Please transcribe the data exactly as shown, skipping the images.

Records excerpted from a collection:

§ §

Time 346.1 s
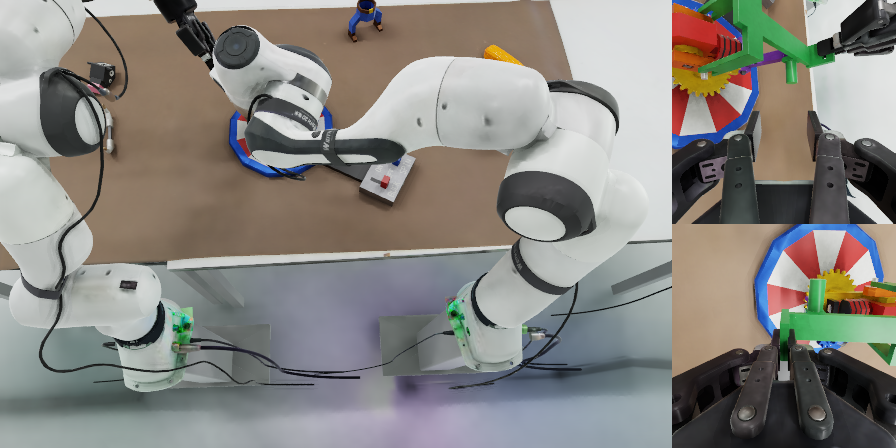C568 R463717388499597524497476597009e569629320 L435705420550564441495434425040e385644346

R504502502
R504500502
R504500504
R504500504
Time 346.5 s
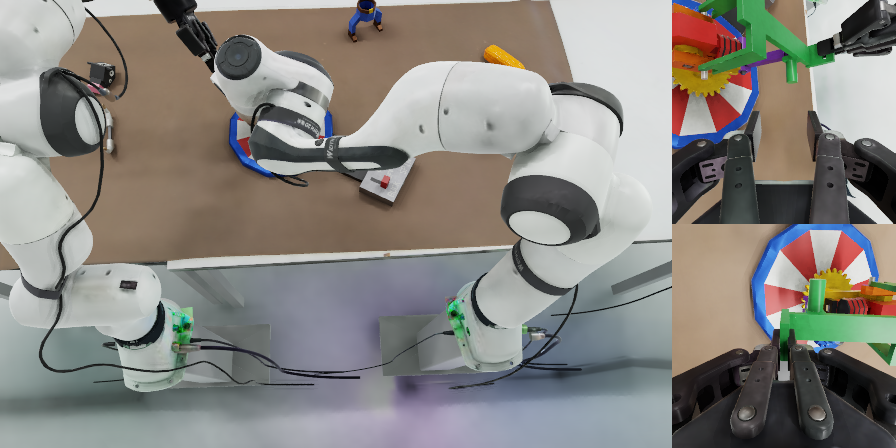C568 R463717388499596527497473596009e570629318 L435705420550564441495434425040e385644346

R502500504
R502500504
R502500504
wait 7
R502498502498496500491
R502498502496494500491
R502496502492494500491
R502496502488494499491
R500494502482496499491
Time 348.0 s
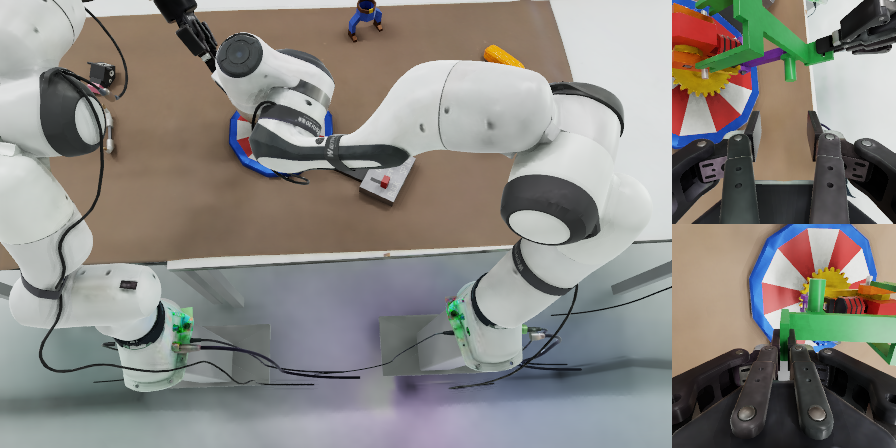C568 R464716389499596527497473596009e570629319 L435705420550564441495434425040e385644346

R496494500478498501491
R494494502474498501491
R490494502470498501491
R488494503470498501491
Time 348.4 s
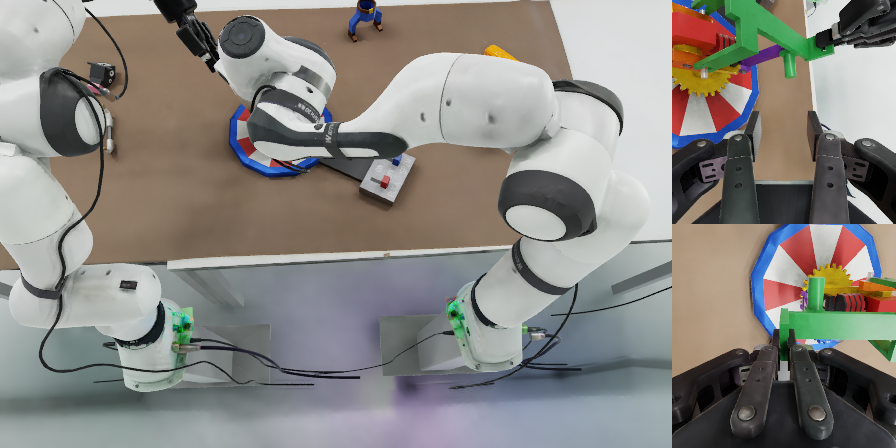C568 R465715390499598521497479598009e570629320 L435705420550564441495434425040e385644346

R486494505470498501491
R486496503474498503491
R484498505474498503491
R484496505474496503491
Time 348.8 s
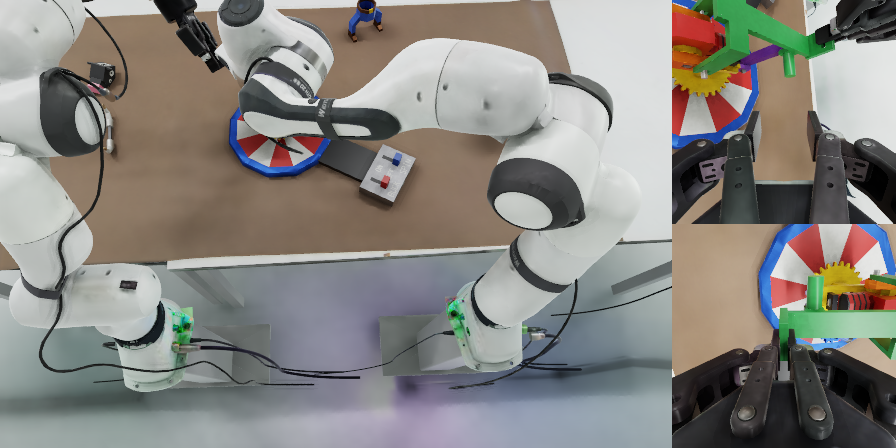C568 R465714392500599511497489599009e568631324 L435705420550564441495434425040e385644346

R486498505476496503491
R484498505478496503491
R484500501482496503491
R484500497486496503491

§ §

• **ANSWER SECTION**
Time 346.1 s
C568 R463717388499597524497476597009e569629320 L435705420550564441495434425040e385644346

R504502502
R504500502
R504500504
R504500504
Time 346.5 s
C568 R463717388499596527497473596009e570629318 L435705420550564441495434425040e385644346

R502500504
R502500504
R502500504
wait 7
R502498502498496500491
R502498502496494500491
R502496502492494500491
R502496502488494499491
R500494502482496499491
Time 348.0 s
C568 R464716389499596527497473596009e570629319 L435705420550564441495434425040e385644346

R496494500478498501491
R494494502474498501491
R490494502470498501491
R488494503470498501491
Time 348.4 s
C568 R465715390499598521497479598009e570629320 L435705420550564441495434425040e385644346

R486494505470498501491
R486496503474498503491
R484498505474498503491
R484496505474496503491
Time 348.8 s
C568 R465714392500599511497489599009e568631324 L435705420550564441495434425040e385644346

R486498505476496503491
R484498505478496503491
R484500501482496503491
R484500497486496503491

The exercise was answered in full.